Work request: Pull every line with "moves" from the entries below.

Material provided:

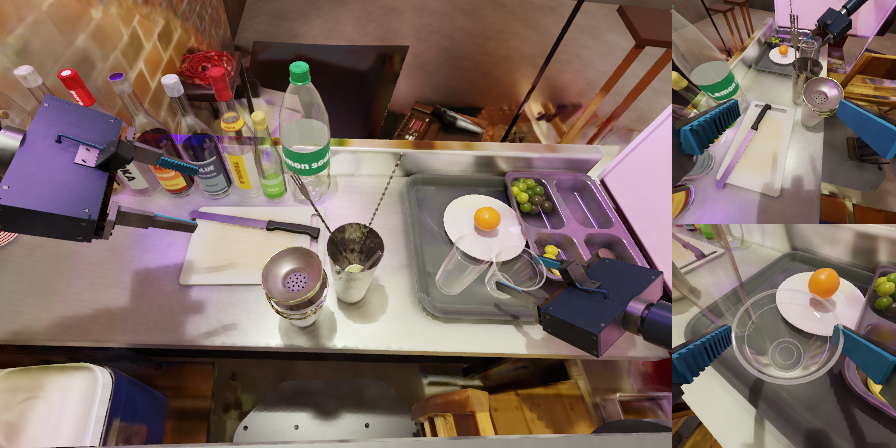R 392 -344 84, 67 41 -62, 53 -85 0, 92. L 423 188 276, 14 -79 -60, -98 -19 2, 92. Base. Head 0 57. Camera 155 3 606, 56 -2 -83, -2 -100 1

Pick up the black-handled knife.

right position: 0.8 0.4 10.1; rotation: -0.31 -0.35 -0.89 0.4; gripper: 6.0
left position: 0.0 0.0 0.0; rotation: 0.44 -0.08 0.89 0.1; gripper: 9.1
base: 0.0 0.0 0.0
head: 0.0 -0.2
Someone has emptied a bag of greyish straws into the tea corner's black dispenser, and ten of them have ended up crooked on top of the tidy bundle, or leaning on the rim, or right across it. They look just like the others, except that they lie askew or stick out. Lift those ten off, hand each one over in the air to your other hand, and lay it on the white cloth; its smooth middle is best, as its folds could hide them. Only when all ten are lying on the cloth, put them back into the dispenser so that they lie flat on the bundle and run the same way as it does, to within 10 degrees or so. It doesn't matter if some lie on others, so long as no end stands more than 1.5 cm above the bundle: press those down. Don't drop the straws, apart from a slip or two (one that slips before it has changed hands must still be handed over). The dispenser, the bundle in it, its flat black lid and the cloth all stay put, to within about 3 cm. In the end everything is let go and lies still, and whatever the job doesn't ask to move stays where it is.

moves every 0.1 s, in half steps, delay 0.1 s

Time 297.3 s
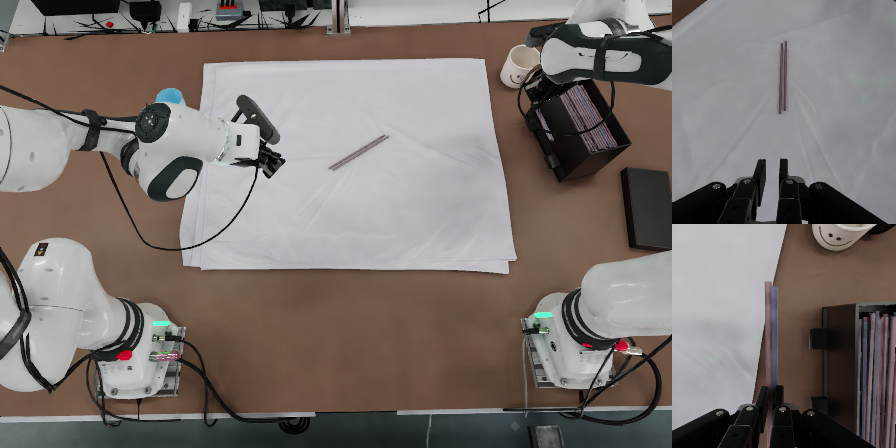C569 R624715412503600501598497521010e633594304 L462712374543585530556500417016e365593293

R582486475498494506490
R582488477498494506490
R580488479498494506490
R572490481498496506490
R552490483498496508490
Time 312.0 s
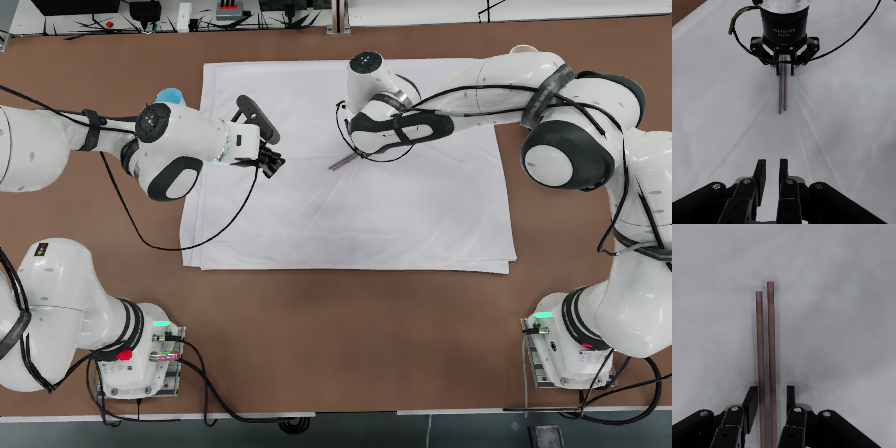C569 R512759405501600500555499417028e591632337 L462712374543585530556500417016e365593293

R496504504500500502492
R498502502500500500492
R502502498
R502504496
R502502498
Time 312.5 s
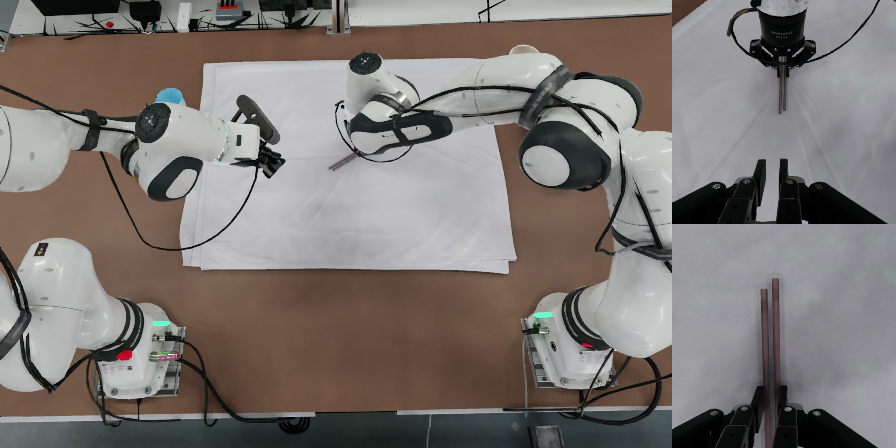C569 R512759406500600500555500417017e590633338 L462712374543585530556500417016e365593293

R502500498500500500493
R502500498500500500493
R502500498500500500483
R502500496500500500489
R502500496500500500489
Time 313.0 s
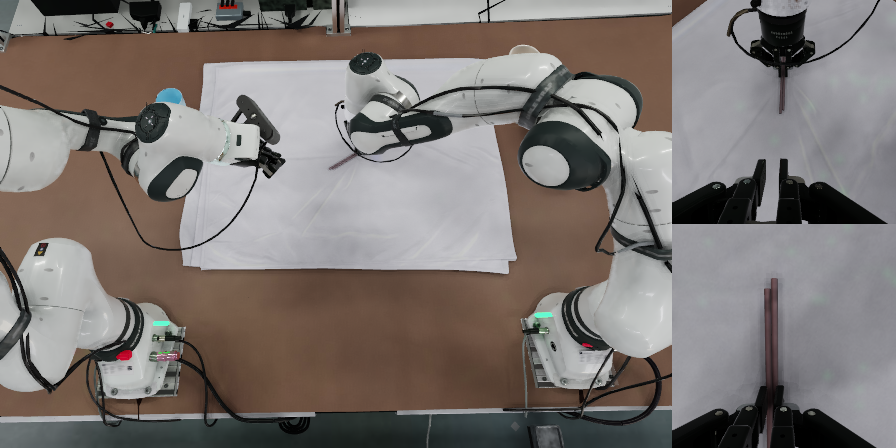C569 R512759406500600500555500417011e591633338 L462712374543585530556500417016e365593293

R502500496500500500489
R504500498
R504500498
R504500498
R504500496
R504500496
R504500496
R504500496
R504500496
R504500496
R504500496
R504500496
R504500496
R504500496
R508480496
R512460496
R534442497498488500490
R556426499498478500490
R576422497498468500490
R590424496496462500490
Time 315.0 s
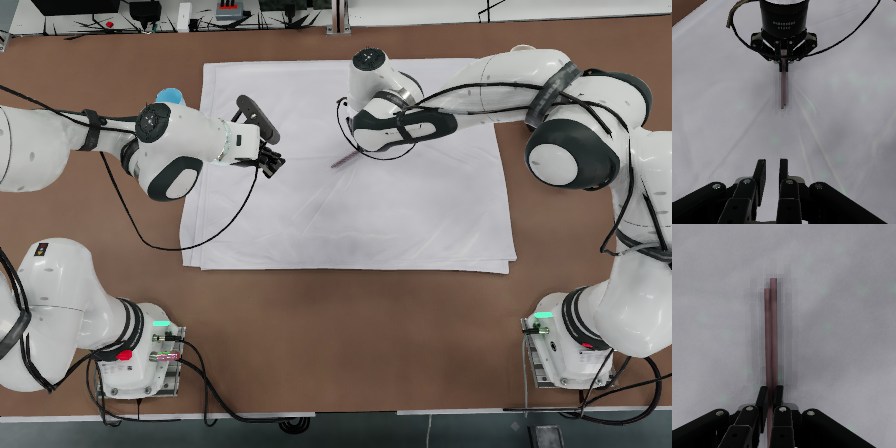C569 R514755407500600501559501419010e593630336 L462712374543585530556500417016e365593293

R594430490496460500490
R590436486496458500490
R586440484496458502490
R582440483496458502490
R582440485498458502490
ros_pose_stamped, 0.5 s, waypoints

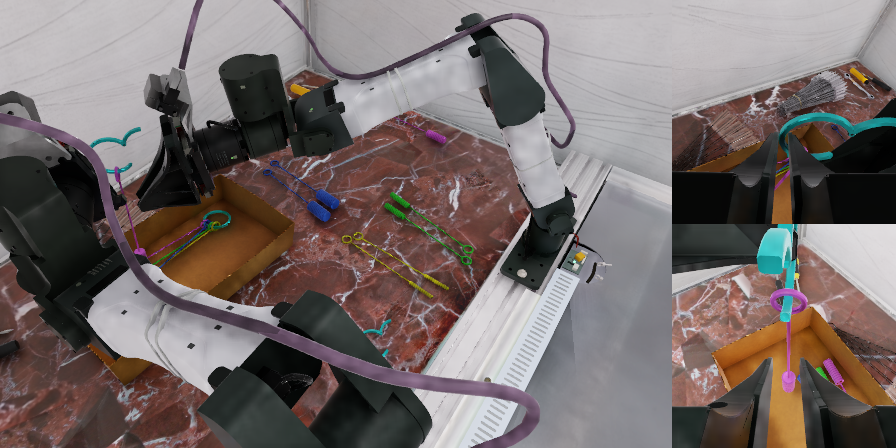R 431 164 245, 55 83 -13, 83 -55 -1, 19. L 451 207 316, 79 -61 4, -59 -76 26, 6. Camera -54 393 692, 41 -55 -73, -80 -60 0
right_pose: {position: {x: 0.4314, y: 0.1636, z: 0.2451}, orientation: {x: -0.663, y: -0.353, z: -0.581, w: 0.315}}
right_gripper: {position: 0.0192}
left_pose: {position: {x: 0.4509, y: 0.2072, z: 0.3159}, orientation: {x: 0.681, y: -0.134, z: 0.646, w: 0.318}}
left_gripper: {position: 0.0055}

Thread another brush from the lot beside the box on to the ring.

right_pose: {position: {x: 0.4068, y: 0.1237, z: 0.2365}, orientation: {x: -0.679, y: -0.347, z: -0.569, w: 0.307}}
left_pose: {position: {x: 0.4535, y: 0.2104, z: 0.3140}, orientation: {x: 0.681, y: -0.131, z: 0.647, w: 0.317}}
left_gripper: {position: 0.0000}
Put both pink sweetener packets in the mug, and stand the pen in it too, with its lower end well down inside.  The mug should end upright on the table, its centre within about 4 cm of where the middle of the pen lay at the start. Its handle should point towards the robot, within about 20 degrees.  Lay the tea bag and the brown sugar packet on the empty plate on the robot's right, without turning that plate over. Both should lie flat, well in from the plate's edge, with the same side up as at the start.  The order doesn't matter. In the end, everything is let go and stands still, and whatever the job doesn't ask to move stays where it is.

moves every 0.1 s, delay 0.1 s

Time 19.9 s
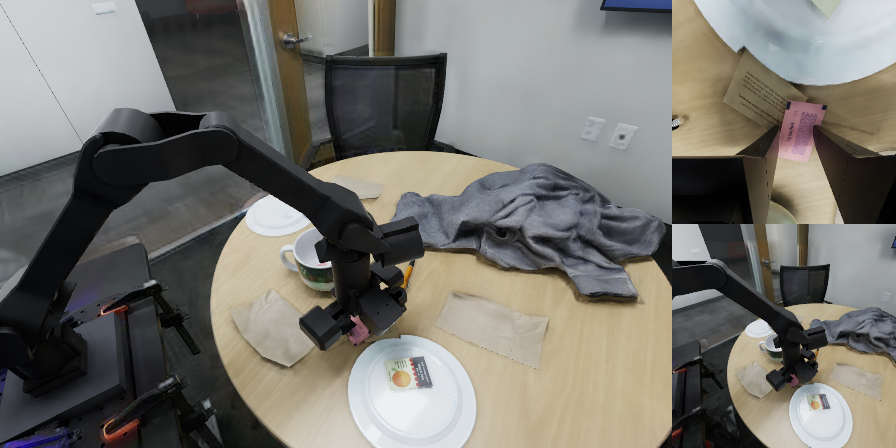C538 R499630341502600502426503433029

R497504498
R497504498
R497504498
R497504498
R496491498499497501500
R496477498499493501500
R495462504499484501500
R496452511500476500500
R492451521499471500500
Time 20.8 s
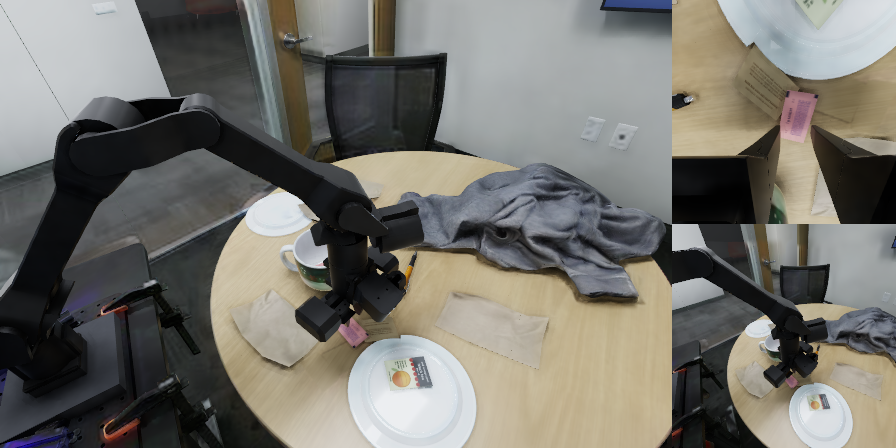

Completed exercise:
moves every 0.1 s, in half steps, delay 0.1 s
moves every 0.1 s, delay 0.1 s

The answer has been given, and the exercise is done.